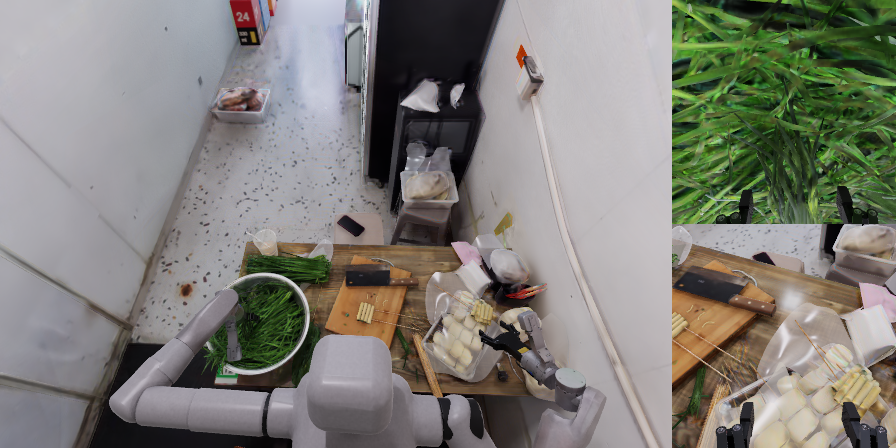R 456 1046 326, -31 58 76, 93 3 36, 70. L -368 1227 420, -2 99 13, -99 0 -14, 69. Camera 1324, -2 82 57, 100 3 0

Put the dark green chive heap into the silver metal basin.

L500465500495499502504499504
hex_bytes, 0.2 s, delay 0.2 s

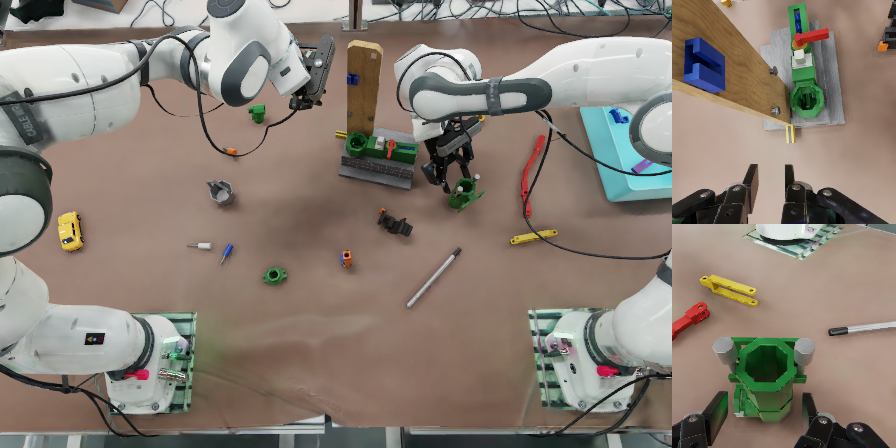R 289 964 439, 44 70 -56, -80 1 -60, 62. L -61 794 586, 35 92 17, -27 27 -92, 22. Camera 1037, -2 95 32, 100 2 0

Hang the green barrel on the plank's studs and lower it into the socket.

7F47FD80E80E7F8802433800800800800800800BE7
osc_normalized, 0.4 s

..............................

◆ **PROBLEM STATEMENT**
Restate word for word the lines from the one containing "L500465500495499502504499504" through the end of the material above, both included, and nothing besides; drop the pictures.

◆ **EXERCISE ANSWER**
L500465500495499502504499504
hex_bytes, 0.2 s, delay 0.2 s

R 289 964 439, 44 70 -56, -80 1 -60, 62. L -61 794 586, 35 92 17, -27 27 -92, 22. Camera 1037, -2 95 32, 100 2 0

Hang the green barrel on the plank's studs and lower it into the socket.

7F47FD80E80E7F8802433800800800800800800BE7
osc_normalized, 0.4 s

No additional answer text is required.